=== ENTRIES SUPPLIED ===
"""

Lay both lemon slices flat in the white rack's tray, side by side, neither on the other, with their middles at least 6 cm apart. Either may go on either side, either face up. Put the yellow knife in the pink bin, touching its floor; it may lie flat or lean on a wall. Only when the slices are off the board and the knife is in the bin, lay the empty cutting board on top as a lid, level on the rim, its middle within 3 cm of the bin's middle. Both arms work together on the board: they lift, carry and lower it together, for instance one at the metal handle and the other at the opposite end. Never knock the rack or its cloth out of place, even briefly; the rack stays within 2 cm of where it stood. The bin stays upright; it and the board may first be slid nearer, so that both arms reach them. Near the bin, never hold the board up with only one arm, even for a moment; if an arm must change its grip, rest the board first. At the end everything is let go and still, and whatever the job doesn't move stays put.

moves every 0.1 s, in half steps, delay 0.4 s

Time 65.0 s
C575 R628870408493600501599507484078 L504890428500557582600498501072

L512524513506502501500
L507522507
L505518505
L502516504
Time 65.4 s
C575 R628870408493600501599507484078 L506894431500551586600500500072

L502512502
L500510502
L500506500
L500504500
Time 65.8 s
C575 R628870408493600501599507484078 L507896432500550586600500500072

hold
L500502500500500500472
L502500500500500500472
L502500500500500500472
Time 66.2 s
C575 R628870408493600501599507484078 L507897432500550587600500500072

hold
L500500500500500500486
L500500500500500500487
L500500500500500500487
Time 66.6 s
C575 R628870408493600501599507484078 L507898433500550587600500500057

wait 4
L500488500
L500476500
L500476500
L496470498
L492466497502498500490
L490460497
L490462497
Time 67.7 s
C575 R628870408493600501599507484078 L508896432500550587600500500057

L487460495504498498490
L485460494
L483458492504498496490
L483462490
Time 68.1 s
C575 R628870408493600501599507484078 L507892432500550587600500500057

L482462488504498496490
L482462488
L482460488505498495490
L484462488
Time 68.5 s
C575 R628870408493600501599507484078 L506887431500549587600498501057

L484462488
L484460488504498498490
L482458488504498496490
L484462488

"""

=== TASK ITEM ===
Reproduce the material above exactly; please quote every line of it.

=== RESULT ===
Lay both lemon slices flat in the white rack's tray, side by side, neither on the other, with their middles at least 6 cm apart. Either may go on either side, either face up. Put the yellow knife in the pink bin, touching its floor; it may lie flat or lean on a wall. Only when the slices are off the board and the knife is in the bin, lay the empty cutting board on top as a lid, level on the rim, its middle within 3 cm of the bin's middle. Both arms work together on the board: they lift, carry and lower it together, for instance one at the metal handle and the other at the opposite end. Never knock the rack or its cloth out of place, even briefly; the rack stays within 2 cm of where it stood. The bin stays upright; it and the board may first be slid nearer, so that both arms reach them. Near the bin, never hold the board up with only one arm, even for a moment; if an arm must change its grip, rest the board first. At the end everything is let go and still, and whatever the job doesn't move stays put.

moves every 0.1 s, in half steps, delay 0.4 s

Time 65.0 s
C575 R628870408493600501599507484078 L504890428500557582600498501072

L512524513506502501500
L507522507
L505518505
L502516504
Time 65.4 s
C575 R628870408493600501599507484078 L506894431500551586600500500072

L502512502
L500510502
L500506500
L500504500
Time 65.8 s
C575 R628870408493600501599507484078 L507896432500550586600500500072

hold
L500502500500500500472
L502500500500500500472
L502500500500500500472
Time 66.2 s
C575 R628870408493600501599507484078 L507897432500550587600500500072

hold
L500500500500500500486
L500500500500500500487
L500500500500500500487
Time 66.6 s
C575 R628870408493600501599507484078 L507898433500550587600500500057

wait 4
L500488500
L500476500
L500476500
L496470498
L492466497502498500490
L490460497
L490462497
Time 67.7 s
C575 R628870408493600501599507484078 L508896432500550587600500500057

L487460495504498498490
L485460494
L483458492504498496490
L483462490
Time 68.1 s
C575 R628870408493600501599507484078 L507892432500550587600500500057

L482462488504498496490
L482462488
L482460488505498495490
L484462488
Time 68.5 s
C575 R628870408493600501599507484078 L506887431500549587600498501057

L484462488
L484460488504498498490
L482458488504498496490
L484462488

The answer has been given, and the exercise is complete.